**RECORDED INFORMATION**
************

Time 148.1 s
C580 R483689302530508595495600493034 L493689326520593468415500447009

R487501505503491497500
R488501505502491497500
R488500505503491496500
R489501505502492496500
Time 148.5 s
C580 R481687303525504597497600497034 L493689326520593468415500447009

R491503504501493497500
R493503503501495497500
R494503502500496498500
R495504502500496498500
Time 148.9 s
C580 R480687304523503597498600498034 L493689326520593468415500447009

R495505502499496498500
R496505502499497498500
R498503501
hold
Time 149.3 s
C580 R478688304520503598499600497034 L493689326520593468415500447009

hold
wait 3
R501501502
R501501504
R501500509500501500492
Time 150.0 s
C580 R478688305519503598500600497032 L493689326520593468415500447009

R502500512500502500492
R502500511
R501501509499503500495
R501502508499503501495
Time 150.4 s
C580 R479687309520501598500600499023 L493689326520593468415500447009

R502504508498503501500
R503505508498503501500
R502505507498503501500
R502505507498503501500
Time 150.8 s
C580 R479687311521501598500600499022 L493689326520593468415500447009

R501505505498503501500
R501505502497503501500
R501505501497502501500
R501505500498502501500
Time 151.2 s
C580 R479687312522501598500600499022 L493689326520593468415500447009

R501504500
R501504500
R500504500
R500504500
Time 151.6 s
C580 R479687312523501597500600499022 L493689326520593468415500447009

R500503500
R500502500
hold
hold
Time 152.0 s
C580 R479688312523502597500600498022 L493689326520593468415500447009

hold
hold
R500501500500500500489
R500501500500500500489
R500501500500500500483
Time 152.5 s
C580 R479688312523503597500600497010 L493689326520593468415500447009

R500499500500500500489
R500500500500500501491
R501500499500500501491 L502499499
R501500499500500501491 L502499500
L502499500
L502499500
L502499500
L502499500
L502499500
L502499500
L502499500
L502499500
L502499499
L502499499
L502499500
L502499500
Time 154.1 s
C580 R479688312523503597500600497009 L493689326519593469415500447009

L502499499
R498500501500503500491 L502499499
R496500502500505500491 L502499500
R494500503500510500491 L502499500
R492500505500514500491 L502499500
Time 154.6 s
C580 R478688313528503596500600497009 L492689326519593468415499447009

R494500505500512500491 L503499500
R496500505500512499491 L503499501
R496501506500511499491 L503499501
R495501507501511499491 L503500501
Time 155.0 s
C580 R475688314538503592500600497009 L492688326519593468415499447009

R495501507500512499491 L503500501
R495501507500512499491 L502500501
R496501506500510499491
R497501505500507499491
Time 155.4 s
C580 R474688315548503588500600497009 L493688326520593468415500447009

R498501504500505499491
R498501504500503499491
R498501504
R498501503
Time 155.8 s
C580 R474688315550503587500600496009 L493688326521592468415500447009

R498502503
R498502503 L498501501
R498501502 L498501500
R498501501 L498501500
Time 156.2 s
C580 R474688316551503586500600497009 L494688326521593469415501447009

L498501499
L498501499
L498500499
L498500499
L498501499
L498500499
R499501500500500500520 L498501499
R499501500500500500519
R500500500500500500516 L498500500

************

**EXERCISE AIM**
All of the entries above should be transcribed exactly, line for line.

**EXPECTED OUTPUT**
Time 148.1 s
C580 R483689302530508595495600493034 L493689326520593468415500447009

R487501505503491497500
R488501505502491497500
R488500505503491496500
R489501505502492496500
Time 148.5 s
C580 R481687303525504597497600497034 L493689326520593468415500447009

R491503504501493497500
R493503503501495497500
R494503502500496498500
R495504502500496498500
Time 148.9 s
C580 R480687304523503597498600498034 L493689326520593468415500447009

R495505502499496498500
R496505502499497498500
R498503501
hold
Time 149.3 s
C580 R478688304520503598499600497034 L493689326520593468415500447009

hold
wait 3
R501501502
R501501504
R501500509500501500492
Time 150.0 s
C580 R478688305519503598500600497032 L493689326520593468415500447009

R502500512500502500492
R502500511
R501501509499503500495
R501502508499503501495
Time 150.4 s
C580 R479687309520501598500600499023 L493689326520593468415500447009

R502504508498503501500
R503505508498503501500
R502505507498503501500
R502505507498503501500
Time 150.8 s
C580 R479687311521501598500600499022 L493689326520593468415500447009

R501505505498503501500
R501505502497503501500
R501505501497502501500
R501505500498502501500
Time 151.2 s
C580 R479687312522501598500600499022 L493689326520593468415500447009

R501504500
R501504500
R500504500
R500504500
Time 151.6 s
C580 R479687312523501597500600499022 L493689326520593468415500447009

R500503500
R500502500
hold
hold
Time 152.0 s
C580 R479688312523502597500600498022 L493689326520593468415500447009

hold
hold
R500501500500500500489
R500501500500500500489
R500501500500500500483
Time 152.5 s
C580 R479688312523503597500600497010 L493689326520593468415500447009

R500499500500500500489
R500500500500500501491
R501500499500500501491 L502499499
R501500499500500501491 L502499500
L502499500
L502499500
L502499500
L502499500
L502499500
L502499500
L502499500
L502499500
L502499499
L502499499
L502499500
L502499500
Time 154.1 s
C580 R479688312523503597500600497009 L493689326519593469415500447009

L502499499
R498500501500503500491 L502499499
R496500502500505500491 L502499500
R494500503500510500491 L502499500
R492500505500514500491 L502499500
Time 154.6 s
C580 R478688313528503596500600497009 L492689326519593468415499447009

R494500505500512500491 L503499500
R496500505500512499491 L503499501
R496501506500511499491 L503499501
R495501507501511499491 L503500501
Time 155.0 s
C580 R475688314538503592500600497009 L492688326519593468415499447009

R495501507500512499491 L503500501
R495501507500512499491 L502500501
R496501506500510499491
R497501505500507499491
Time 155.4 s
C580 R474688315548503588500600497009 L493688326520593468415500447009

R498501504500505499491
R498501504500503499491
R498501504
R498501503
Time 155.8 s
C580 R474688315550503587500600496009 L493688326521592468415500447009

R498502503
R498502503 L498501501
R498501502 L498501500
R498501501 L498501500
Time 156.2 s
C580 R474688316551503586500600497009 L494688326521593469415501447009

L498501499
L498501499
L498500499
L498500499
L498501499
L498500499
R499501500500500500520 L498501499
R499501500500500500519
R500500500500500500516 L498500500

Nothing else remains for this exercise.